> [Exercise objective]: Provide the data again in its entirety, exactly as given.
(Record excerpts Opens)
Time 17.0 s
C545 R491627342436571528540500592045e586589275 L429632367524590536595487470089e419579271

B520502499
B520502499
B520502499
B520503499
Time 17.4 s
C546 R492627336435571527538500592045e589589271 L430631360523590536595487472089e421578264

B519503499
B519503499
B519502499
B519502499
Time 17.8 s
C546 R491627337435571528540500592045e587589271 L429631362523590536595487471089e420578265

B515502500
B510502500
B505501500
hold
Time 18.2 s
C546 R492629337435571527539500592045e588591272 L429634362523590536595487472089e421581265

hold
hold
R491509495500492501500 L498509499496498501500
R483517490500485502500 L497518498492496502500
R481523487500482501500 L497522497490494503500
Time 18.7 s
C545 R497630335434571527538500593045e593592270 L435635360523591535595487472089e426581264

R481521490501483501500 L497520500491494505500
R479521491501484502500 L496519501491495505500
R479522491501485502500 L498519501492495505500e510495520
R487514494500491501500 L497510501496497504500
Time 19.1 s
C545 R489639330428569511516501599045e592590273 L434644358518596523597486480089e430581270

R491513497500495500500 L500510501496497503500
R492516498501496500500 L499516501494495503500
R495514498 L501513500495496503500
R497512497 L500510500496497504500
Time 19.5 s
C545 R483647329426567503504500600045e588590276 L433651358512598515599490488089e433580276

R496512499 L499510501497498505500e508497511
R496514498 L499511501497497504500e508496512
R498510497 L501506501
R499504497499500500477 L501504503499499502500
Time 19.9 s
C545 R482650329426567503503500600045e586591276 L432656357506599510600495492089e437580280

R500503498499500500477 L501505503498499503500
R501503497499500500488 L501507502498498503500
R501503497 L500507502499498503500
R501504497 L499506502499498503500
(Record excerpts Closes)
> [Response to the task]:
Time 17.0 s
C545 R491627342436571528540500592045e586589275 L429632367524590536595487470089e419579271

B520502499
B520502499
B520502499
B520503499
Time 17.4 s
C546 R492627336435571527538500592045e589589271 L430631360523590536595487472089e421578264

B519503499
B519503499
B519502499
B519502499
Time 17.8 s
C546 R491627337435571528540500592045e587589271 L429631362523590536595487471089e420578265

B515502500
B510502500
B505501500
hold
Time 18.2 s
C546 R492629337435571527539500592045e588591272 L429634362523590536595487472089e421581265

hold
hold
R491509495500492501500 L498509499496498501500
R483517490500485502500 L497518498492496502500
R481523487500482501500 L497522497490494503500
Time 18.7 s
C545 R497630335434571527538500593045e593592270 L435635360523591535595487472089e426581264

R481521490501483501500 L497520500491494505500
R479521491501484502500 L496519501491495505500
R479522491501485502500 L498519501492495505500e510495520
R487514494500491501500 L497510501496497504500
Time 19.1 s
C545 R489639330428569511516501599045e592590273 L434644358518596523597486480089e430581270

R491513497500495500500 L500510501496497503500
R492516498501496500500 L499516501494495503500
R495514498 L501513500495496503500
R497512497 L500510500496497504500
Time 19.5 s
C545 R483647329426567503504500600045e588590276 L433651358512598515599490488089e433580276

R496512499 L499510501497498505500e508497511
R496514498 L499511501497497504500e508496512
R498510497 L501506501
R499504497499500500477 L501504503499499502500
Time 19.9 s
C545 R482650329426567503503500600045e586591276 L432656357506599510600495492089e437580280

R500503498499500500477 L501505503498499503500
R501503497499500500488 L501507502498498503500
R501503497 L500507502499498503500
R501504497 L499506502499498503500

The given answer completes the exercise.